$872 Million for COVID Relief Spent on Government Employee Bonuses

Federal funds intended to be used for pandemic relief efforts were used instead to pad the paychecks of government employees from coast to coast.

In San Diego, California, for example, some 9,595 county workers were awarded bonuses funded with more than $27 million in federal COVID aid, according to a Treasury Department program set up to track the $350 billion in pandemic funds distributed to state and local governments as part of the American Rescue Plan. Bonuses of $2,500 were paid to County of San Diego employees working in “detention and medical facilities” and other places where county officials deemed “COVID-19 exposure was more likely.” But employees who faced no heightened risk of job-related exposure were rewarded with $1,500 bonuses as well.

In Lexington, Kentucky, public workers determine to have “held positions and performed duties” that included a “greater risk of contracting COVID-19” were rewarded with $5,000 bonuses, according to the Treasury’s records.

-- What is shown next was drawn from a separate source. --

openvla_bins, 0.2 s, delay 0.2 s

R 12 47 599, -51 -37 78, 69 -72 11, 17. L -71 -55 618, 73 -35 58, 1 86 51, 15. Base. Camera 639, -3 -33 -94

In the suburbs of Atlanta, more than 4,400 employees of Gwinnett County, Georgia, received temporary raises ranging from 7.5 percent to 15 percent thanks to more than $11 million in federal COVID aid. And more than $13 million in federal aid flowed to 16,000 employees of Cook County, Illinois, who were awarded bonuses up to $3,000 for the work they performed during the pandemic.

In all, state and local governments have reported spending more than $872 million on so-called “premium pay” for 404,253 of their employees, according to Reason‘s review of the Treasury Department’s data. That’s in addition, of course, to the direct stimulus checks that many of those same workers likely received from the federal government.

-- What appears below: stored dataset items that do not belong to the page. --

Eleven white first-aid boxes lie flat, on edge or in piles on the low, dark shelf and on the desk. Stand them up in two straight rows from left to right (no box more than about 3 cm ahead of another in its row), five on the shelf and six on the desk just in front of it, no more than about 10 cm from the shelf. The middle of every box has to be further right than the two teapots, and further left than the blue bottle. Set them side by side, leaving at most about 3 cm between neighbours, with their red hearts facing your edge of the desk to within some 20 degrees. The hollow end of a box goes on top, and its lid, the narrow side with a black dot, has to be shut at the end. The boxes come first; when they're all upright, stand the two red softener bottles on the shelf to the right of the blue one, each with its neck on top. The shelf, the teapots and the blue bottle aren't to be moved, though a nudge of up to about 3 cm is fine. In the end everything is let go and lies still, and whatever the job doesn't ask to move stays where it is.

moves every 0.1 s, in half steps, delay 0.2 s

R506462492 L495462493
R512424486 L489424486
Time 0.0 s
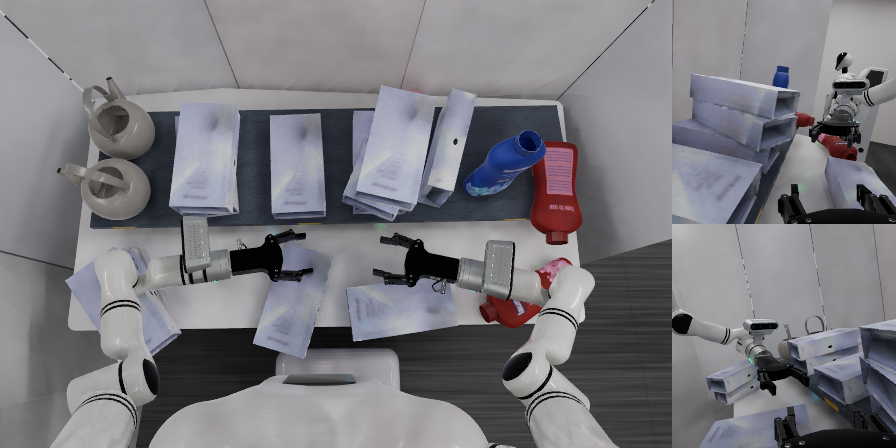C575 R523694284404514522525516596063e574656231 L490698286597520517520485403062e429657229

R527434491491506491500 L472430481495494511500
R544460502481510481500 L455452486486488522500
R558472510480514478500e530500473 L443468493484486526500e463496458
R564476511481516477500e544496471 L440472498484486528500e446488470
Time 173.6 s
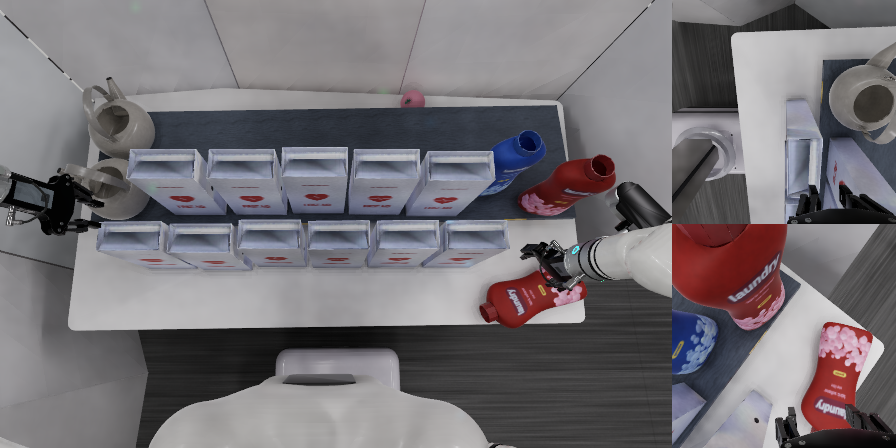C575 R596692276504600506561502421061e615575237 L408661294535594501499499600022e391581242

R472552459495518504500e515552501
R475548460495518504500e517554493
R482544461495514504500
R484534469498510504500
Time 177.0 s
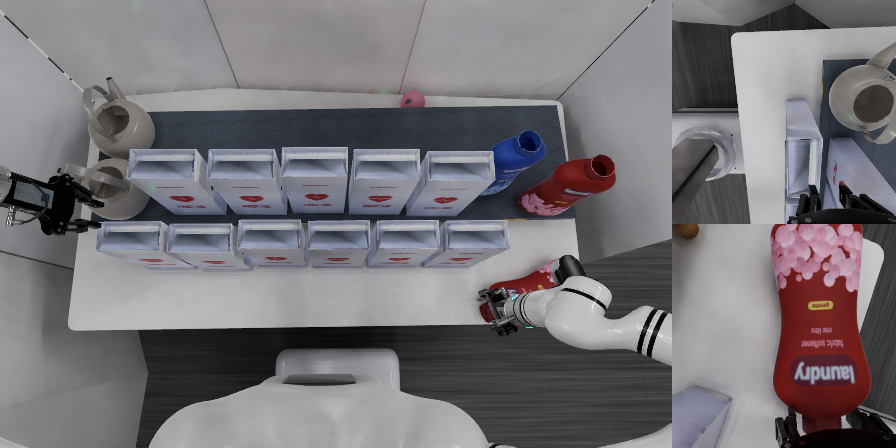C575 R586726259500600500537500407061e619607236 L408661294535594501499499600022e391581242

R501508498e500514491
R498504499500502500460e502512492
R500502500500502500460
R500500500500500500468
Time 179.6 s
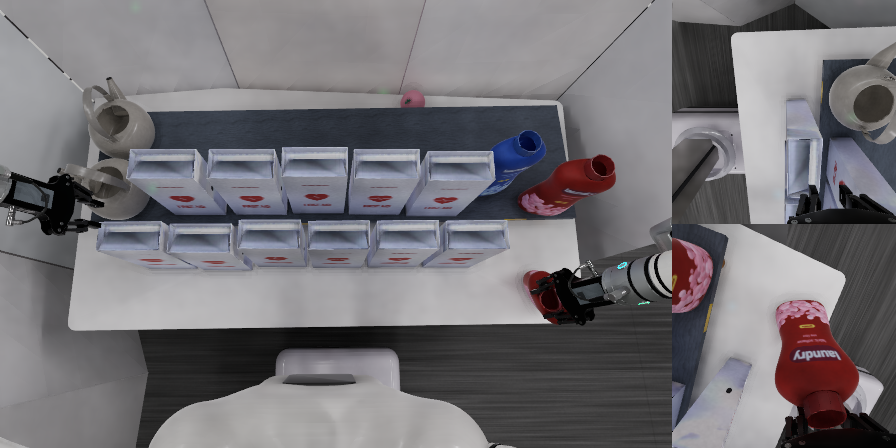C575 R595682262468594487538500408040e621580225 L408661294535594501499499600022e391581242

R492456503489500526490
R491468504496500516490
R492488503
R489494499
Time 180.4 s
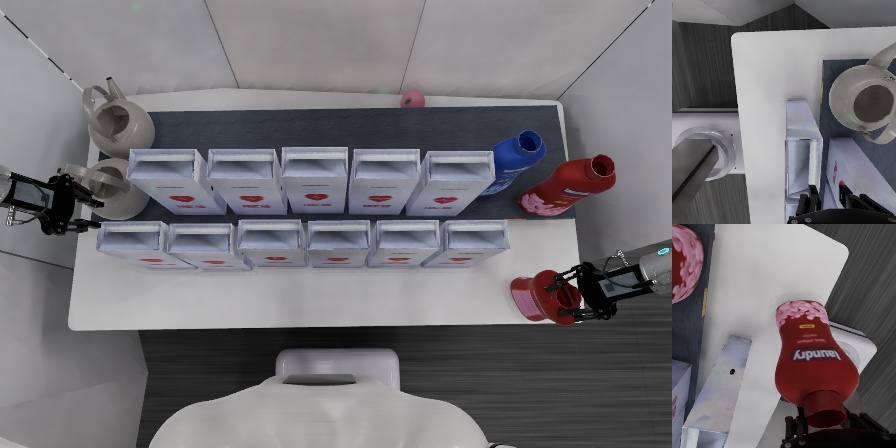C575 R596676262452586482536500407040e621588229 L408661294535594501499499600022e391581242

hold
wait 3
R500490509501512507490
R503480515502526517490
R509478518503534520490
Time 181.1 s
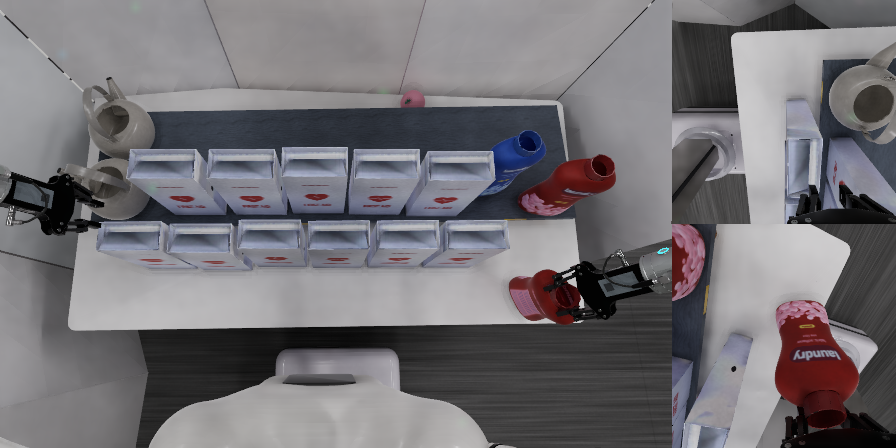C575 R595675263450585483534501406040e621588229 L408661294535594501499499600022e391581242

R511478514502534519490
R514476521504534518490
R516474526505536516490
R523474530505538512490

In some cases, it seems like simply showing up to work is the only justification needed. Public workers in Erie County, New York, got more than $3 million in boosted pay because they “continued to report to work in person throughout the worst of the pandemic,” the county reported to the Treasury. “Employees have continued to work through the pandemic,” explains Colombia County, Wisconsin, after it decided to distribute $471,000 in relief funds to 503 employees.

And while the pandemic surely created new stress and problems for many public employees—including the potential of infection—the exact same thing is true for private-sector workers who were not rewarded for simply doing their jobs.

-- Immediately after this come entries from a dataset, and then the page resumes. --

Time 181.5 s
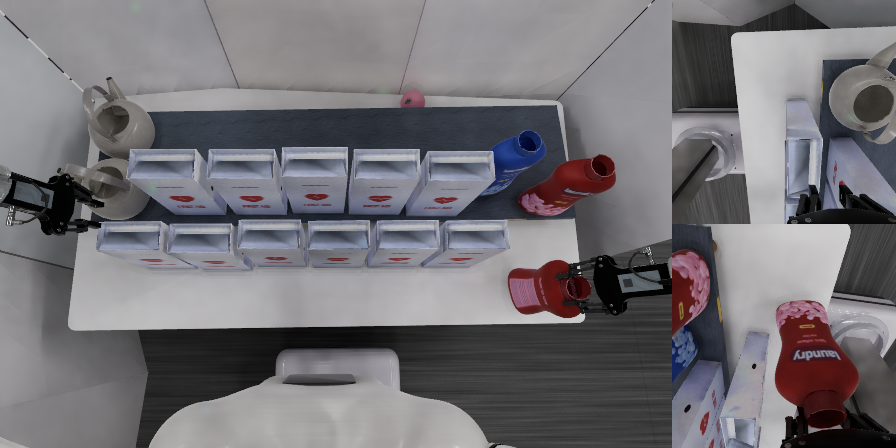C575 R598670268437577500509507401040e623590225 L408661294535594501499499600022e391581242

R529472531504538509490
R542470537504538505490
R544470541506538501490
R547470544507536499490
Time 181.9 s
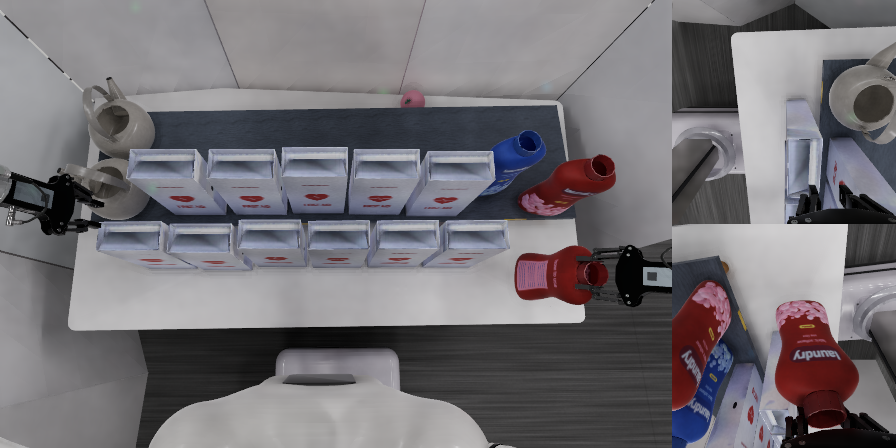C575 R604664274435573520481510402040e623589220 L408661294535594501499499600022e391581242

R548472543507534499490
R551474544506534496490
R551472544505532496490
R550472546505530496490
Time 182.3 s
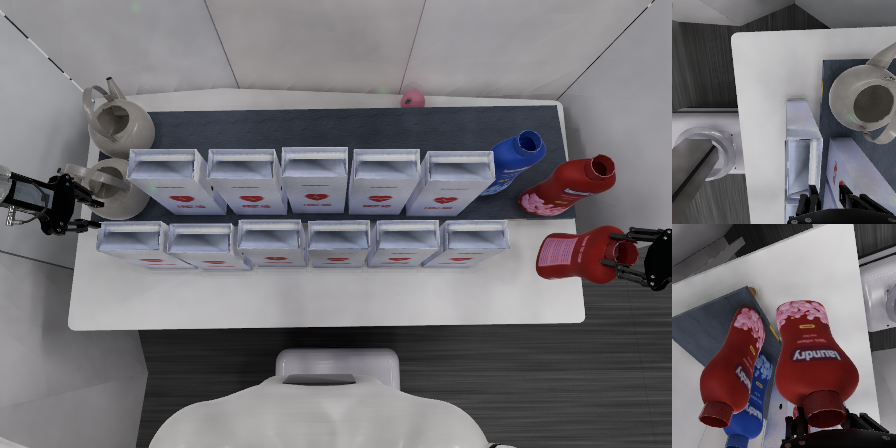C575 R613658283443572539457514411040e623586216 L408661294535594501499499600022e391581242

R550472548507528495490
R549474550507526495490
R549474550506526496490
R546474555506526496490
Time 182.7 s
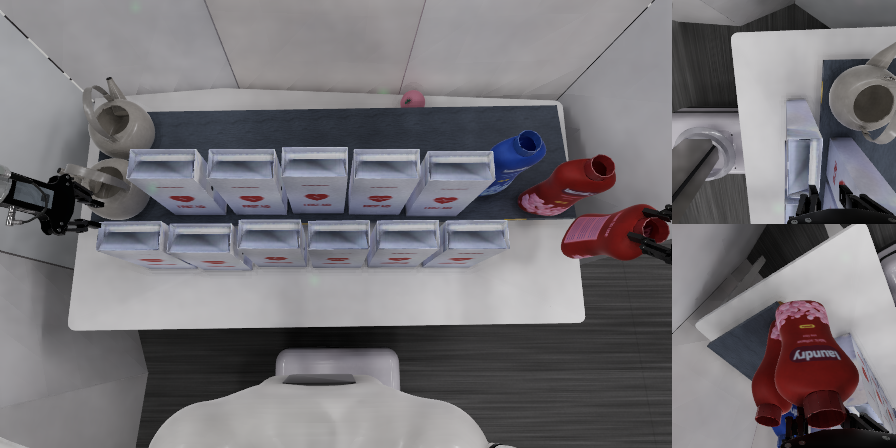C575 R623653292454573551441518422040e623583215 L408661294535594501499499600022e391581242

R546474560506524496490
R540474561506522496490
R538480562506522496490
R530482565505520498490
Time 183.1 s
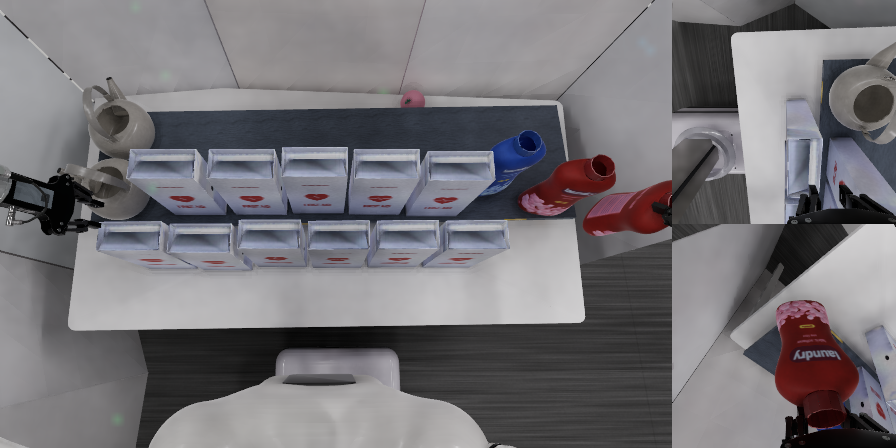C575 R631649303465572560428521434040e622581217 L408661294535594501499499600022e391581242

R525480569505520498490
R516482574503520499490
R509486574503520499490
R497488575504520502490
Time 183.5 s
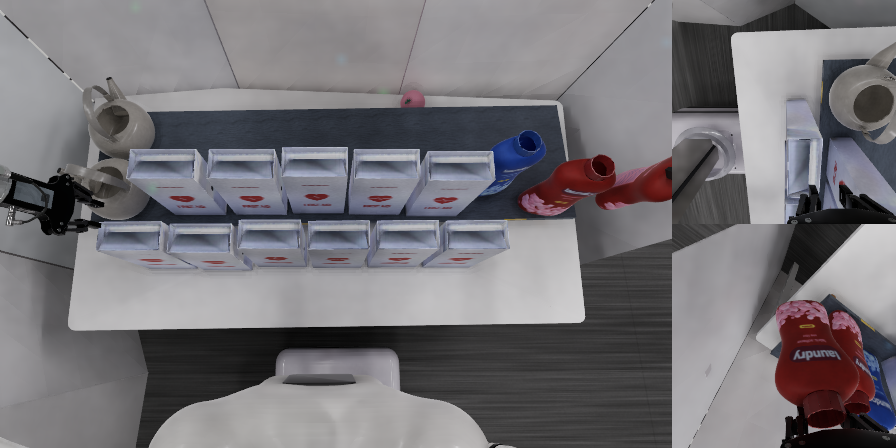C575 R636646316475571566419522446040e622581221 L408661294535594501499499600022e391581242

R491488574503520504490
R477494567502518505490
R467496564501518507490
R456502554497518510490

The widespread use of COVID relief funds to line the wallets of public employees should also raise even more questions about whether a federal bailout of state and local governments was necessary. Expected revenue shortfalls in state and local tax coffers never materialized—and many states emerged from the pandemic with surpluses instead.

States have until the end of 2024 to spend the federal aid distributed as part of the American Rescue Plan, so the totals reported so far (the Treasury’s tracker has been updated to include spending through December 31 of last year) could increase.

In an analysis of the spending published last month, the Treasury notes that state and local governments spent $5 billion of their federal COVID aid on “worker support,” a category that includes those bonuses along with things like unemployment payments and job training. That’s the same amount of money that states and local governments reported using for actual COVID relief—a category that includes “vaccinations, testing, contact tracing, PPE, prevention in congregate facilities, medical expenses, and other public health measures.”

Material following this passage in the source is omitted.